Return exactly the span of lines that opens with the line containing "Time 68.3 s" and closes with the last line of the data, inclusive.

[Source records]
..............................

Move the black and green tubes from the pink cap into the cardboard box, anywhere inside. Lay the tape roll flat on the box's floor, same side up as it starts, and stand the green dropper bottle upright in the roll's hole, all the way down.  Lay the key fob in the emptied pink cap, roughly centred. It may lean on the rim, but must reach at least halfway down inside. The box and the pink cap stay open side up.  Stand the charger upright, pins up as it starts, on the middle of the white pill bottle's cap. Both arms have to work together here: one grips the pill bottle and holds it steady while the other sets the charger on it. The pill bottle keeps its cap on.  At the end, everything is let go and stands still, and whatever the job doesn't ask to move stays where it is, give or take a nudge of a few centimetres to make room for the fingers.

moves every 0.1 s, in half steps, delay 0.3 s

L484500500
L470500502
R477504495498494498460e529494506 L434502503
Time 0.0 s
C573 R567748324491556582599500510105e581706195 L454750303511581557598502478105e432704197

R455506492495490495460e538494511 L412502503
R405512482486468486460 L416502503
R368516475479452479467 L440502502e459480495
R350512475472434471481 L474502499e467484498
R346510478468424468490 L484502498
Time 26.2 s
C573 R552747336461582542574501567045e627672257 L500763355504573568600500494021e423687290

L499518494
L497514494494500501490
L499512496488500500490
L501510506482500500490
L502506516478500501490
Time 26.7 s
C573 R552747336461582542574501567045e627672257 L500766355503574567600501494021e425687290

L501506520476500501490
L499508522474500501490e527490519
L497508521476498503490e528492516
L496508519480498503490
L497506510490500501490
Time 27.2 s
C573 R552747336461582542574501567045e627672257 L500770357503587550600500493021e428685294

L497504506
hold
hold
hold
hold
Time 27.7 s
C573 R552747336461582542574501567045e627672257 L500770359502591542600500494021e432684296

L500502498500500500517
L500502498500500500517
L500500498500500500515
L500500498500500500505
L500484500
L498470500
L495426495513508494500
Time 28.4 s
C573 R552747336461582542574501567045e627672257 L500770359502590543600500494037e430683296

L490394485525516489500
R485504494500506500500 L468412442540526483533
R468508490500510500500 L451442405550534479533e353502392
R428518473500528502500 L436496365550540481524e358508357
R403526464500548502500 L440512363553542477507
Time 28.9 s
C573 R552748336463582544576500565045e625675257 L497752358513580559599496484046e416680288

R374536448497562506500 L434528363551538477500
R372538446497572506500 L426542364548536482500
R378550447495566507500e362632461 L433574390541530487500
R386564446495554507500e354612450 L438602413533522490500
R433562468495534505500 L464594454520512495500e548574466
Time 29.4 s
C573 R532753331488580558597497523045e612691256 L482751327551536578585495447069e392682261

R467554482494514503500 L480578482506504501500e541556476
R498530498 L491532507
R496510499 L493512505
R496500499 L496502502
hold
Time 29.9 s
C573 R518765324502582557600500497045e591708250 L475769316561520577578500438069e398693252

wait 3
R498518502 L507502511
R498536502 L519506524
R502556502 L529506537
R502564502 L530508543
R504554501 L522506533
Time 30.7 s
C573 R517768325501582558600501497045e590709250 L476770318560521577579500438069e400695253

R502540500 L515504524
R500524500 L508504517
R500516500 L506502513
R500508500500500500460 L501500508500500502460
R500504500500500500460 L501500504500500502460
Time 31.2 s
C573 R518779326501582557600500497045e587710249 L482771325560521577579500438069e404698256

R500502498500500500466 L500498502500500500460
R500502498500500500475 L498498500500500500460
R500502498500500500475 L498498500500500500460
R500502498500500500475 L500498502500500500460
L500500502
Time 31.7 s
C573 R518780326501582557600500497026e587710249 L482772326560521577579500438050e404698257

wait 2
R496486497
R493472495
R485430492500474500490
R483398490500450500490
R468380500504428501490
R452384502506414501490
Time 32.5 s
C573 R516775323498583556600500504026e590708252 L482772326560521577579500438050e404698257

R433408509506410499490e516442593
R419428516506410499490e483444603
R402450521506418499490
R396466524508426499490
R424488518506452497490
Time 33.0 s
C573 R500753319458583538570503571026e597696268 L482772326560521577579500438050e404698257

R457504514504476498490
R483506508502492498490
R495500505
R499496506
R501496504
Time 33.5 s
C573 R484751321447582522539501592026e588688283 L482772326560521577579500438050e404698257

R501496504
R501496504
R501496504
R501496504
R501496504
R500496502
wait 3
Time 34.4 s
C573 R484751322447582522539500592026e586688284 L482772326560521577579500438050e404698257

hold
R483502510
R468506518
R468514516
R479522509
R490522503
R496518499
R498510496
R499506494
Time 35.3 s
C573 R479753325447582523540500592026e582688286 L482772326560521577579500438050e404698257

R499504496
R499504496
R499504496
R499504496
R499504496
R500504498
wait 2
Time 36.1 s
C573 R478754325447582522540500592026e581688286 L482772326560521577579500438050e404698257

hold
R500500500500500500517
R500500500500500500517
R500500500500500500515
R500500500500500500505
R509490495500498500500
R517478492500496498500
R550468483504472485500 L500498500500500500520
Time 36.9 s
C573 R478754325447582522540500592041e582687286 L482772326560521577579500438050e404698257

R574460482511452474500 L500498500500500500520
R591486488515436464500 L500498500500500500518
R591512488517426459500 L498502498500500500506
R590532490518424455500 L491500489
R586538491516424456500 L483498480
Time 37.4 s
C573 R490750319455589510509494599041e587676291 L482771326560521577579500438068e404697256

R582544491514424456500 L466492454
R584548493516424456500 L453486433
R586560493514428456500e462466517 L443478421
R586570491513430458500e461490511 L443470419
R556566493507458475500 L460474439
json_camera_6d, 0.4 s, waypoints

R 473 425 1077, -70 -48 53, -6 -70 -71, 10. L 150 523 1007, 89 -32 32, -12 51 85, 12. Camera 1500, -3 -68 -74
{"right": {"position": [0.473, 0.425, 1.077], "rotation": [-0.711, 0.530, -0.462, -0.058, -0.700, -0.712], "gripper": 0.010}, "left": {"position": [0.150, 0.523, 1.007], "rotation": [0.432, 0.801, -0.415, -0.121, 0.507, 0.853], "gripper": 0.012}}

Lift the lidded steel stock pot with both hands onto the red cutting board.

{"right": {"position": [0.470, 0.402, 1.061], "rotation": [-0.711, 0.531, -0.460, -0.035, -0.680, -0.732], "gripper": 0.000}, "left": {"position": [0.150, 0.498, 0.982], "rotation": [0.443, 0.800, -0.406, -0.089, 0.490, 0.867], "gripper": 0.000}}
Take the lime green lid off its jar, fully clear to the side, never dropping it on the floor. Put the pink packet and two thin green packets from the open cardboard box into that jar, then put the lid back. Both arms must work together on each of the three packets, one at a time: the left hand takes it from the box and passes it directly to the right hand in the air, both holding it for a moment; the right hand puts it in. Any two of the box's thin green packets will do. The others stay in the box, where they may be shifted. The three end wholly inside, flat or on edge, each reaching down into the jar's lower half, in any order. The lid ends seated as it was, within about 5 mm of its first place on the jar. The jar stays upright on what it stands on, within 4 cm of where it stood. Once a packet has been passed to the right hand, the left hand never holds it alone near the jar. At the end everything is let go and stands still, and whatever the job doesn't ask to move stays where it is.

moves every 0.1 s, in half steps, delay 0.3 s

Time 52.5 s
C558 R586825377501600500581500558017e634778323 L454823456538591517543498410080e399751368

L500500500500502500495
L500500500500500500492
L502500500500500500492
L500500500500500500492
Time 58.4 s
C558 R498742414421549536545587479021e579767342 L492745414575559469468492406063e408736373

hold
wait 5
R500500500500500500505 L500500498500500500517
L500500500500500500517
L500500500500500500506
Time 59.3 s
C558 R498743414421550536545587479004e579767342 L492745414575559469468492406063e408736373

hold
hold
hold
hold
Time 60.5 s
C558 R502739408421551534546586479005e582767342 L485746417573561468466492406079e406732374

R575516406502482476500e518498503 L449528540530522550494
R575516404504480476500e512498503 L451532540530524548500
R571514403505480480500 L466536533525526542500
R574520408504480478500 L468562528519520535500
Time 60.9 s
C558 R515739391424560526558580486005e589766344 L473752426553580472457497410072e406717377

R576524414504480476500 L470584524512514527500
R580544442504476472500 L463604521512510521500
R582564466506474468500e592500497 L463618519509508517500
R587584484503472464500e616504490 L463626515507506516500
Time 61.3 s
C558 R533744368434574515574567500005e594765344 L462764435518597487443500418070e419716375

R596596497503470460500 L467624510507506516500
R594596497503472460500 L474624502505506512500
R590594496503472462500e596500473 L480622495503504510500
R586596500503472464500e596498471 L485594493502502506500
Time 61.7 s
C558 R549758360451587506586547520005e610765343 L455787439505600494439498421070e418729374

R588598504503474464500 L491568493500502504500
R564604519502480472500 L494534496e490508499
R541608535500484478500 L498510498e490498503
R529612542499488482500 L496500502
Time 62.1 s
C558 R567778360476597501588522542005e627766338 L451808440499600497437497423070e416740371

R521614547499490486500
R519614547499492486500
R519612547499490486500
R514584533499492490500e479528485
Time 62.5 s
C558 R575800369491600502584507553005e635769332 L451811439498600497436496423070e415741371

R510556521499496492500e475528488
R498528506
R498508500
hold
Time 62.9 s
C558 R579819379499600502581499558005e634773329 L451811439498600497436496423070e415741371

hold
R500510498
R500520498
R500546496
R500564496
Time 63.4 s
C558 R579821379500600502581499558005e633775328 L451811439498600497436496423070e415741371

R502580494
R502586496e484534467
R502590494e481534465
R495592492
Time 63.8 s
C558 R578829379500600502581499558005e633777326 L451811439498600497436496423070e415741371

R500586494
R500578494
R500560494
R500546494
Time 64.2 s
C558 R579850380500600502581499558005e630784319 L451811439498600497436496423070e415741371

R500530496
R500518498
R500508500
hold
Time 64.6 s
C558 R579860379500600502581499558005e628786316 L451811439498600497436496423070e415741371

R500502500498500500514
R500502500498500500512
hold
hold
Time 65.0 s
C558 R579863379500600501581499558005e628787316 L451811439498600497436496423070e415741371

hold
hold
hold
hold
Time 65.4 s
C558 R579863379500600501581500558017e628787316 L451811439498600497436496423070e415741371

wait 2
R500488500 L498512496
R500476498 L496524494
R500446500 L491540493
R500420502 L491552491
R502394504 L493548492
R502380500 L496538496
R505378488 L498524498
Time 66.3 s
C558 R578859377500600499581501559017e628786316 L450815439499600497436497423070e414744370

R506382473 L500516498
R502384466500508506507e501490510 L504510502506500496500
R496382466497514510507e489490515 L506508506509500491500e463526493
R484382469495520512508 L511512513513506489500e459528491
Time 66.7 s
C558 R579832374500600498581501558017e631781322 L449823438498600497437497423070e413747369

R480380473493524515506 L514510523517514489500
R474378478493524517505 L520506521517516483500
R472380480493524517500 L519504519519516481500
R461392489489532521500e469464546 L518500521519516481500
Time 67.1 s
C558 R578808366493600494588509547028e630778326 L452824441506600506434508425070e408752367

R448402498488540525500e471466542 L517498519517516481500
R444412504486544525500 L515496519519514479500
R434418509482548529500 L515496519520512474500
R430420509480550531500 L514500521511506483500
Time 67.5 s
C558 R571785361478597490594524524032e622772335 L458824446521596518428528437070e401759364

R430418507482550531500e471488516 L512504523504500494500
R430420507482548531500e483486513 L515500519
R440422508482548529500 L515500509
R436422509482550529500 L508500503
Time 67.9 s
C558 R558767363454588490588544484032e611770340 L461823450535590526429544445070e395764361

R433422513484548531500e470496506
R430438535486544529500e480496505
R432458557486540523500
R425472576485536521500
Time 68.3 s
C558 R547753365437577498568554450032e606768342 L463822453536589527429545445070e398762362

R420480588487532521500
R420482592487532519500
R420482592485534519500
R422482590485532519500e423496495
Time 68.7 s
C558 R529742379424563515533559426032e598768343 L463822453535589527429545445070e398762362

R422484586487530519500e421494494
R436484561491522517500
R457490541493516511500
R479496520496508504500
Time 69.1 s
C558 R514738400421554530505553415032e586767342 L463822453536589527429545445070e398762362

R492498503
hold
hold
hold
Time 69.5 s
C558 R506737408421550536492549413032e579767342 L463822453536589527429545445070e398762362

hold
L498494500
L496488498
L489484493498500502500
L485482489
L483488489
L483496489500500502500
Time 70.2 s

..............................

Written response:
Time 68.3 s
C558 R547753365437577498568554450032e606768342 L463822453536589527429545445070e398762362

R420480588487532521500
R420482592487532519500
R420482592485534519500
R422482590485532519500e423496495
Time 68.7 s
C558 R529742379424563515533559426032e598768343 L463822453535589527429545445070e398762362

R422484586487530519500e421494494
R436484561491522517500
R457490541493516511500
R479496520496508504500
Time 69.1 s
C558 R514738400421554530505553415032e586767342 L463822453536589527429545445070e398762362

R492498503
hold
hold
hold
Time 69.5 s
C558 R506737408421550536492549413032e579767342 L463822453536589527429545445070e398762362

hold
L498494500
L496488498
L489484493498500502500
L485482489
L483488489
L483496489500500502500
Time 70.2 s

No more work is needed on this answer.